According to Ancient Egyptian legends, the Land of Punt was a mysterious kingdom covered in tropical vegetation, inhabited by exotic animals and rich in treasures, including gold, gemstones, frankincense and myrrh. Modern archaeological evidence suggests that Punt was more than just a legend, but for over 150 years, Punt has been a geographic mystery as nobody could pinpoint its exact location.
In 1858, French archaeologist Auguste Ferdinand François Mariette interpreted a stone relief discovered in the temple of Deir el-Bahari, the mortuary temple build for the famous Queen Hatshepsut, as a realistic depiction of an expedition by ship to the remote Land of Punt. Based on the display of exotic animals and plants, like leopards, apes, giraffes and myrrh trees, some researchers argued that Punt was located somewhere in East Africa or maybe even on the Arabian Peninsula.

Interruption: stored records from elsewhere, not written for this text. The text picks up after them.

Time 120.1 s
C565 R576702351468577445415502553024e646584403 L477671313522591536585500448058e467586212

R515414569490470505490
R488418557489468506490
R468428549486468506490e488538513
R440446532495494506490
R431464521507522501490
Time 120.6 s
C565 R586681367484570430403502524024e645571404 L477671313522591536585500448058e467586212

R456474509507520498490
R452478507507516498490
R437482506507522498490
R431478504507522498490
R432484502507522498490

The Egyptians first began to travel to Punt about 4500 years ago and continued to do so for more than 1000 years. But although written records and artworks list the many products the Egyptians brought back from Punt – precious resins, metals like gold, silver and electrum, tropical wood, exotic plants and even living animals – scientists have found little hard evidence of these goods in the archaeological record.
In a 2020 study Nathaniel Dominy, a primatologist at Dartmouth College, and colleagues analyzed chemical traces of a baboon skull hosted in the collection of the British Museum, providing direct evidence that the living animal was brought back to Egypt from Punt.

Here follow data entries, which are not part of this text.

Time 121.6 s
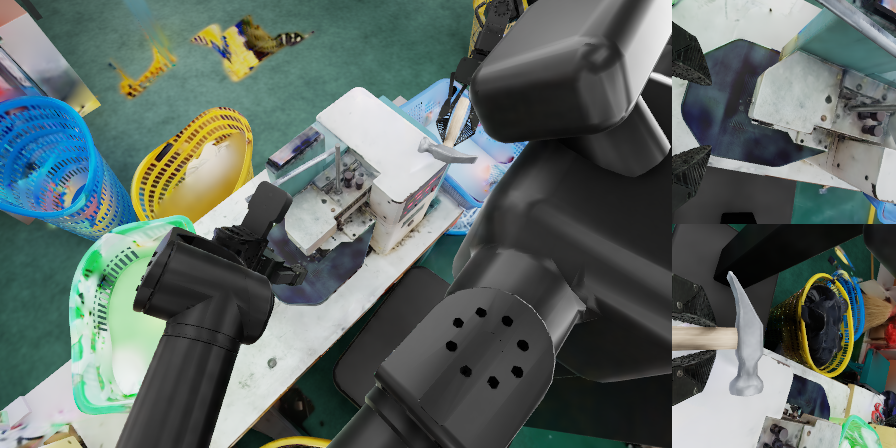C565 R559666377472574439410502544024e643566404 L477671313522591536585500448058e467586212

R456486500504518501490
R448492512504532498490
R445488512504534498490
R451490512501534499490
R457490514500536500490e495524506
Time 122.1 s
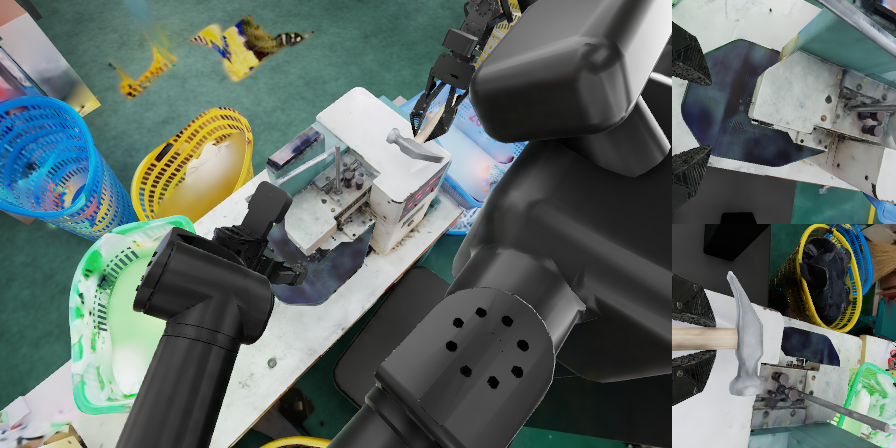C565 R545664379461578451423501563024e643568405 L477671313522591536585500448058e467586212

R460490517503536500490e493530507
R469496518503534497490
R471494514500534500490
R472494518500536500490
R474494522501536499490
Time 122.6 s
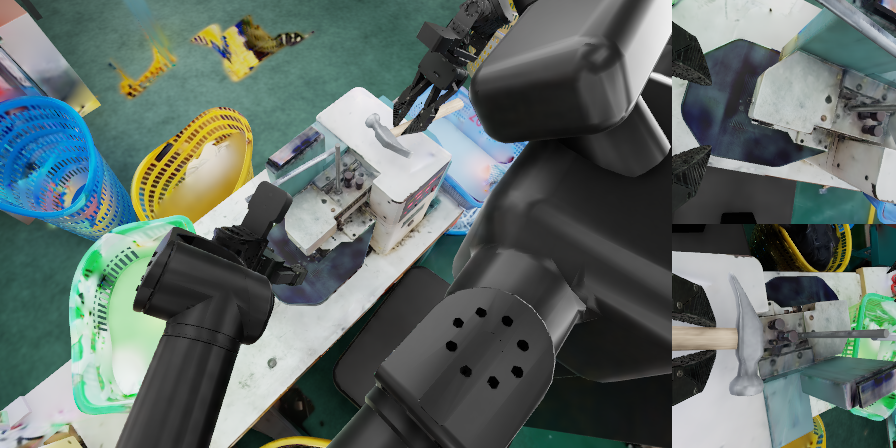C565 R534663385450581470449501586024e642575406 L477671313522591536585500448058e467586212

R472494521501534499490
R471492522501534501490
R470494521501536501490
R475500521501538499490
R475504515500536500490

The remains belong to a hamadryas baboon discovered by 19th-century archaeologists in the ancient Egyptian city of Thebes. This primate is not native to Egypt, but based on the Deir el-Bahari relief, showing baboons climbing around on the returning ship, this species actually lived in Punt. The hamadryas baboon (Papio hamadryas) is a species of baboon native to the Horn of Africa and the southwestern tip of the Arabian Peninsula.
The researchers studied chemical isotopes in the baboon’s tooth enamel for clues to the animal’s birthplace. The soil and water in a region have a distinctive ratio of strontium, hydrogen and oxygen isotopes, depending on the underlying geology. By drinking water from springs and feeding on plants growing there, animals will accumulate those isotopes in their bones and teeth. Teeth form in the first years of an animal’s life and the isotopic signature of the tooth enamel remains unchanged even if the animal later moves to a foreign land.

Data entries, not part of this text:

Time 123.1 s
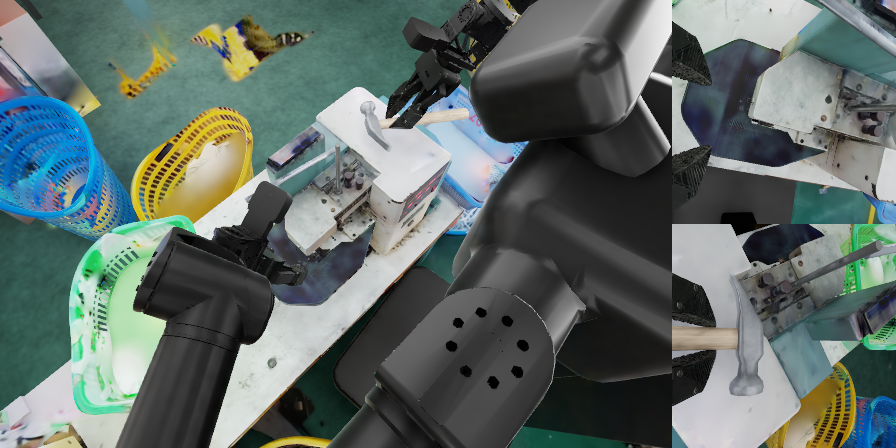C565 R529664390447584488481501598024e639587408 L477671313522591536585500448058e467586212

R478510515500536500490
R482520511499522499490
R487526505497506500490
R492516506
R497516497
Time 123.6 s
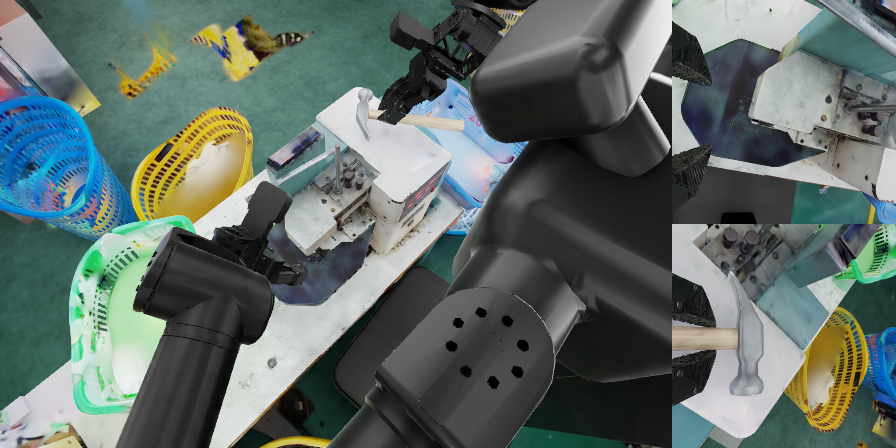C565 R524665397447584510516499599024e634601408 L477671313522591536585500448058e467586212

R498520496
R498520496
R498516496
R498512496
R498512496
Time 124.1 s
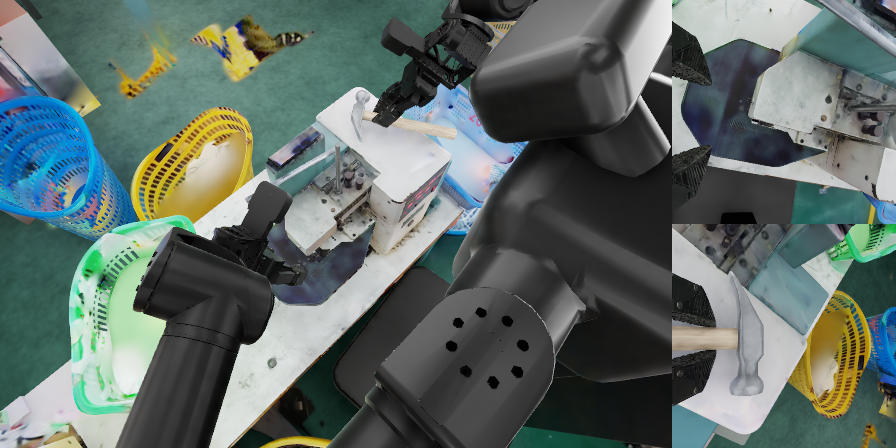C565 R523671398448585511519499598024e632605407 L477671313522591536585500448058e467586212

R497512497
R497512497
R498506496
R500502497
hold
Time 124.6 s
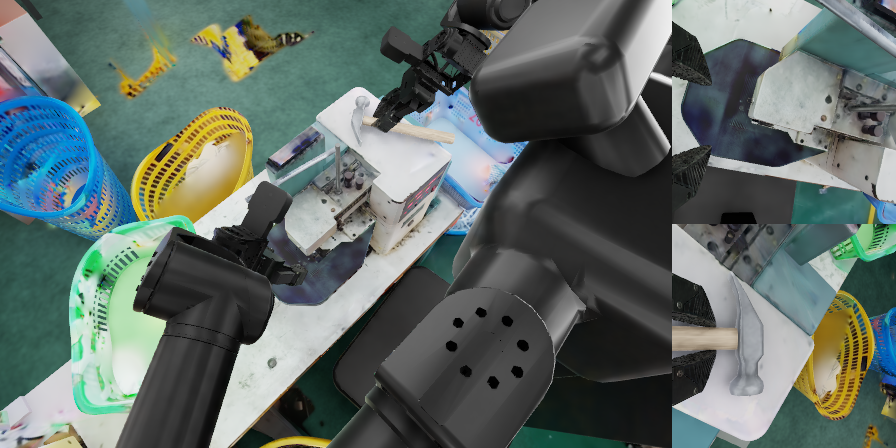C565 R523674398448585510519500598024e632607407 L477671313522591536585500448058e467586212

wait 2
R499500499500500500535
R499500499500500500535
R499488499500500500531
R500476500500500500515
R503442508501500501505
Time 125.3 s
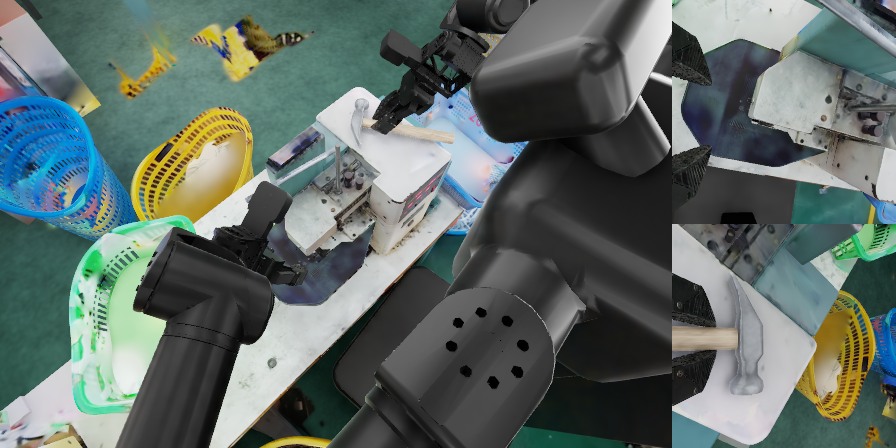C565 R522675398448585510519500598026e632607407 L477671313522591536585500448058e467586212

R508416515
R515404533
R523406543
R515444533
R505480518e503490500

The strontium ratio in the tooth enamel confirmed that the baboon found in ancient Thebes had not been born in Egypt. Instead, an analysis of strontium ratios in 31 modern baboons from across East Africa and the Arabian Peninsula suggests the animal was born in an area stretching across modern-day Eritrea, Ethiopia, and northwest Somalia.
That’s where most archaeologists think Punt was located and thus implies the baboon is the first known Puntite treasure, Dominy says.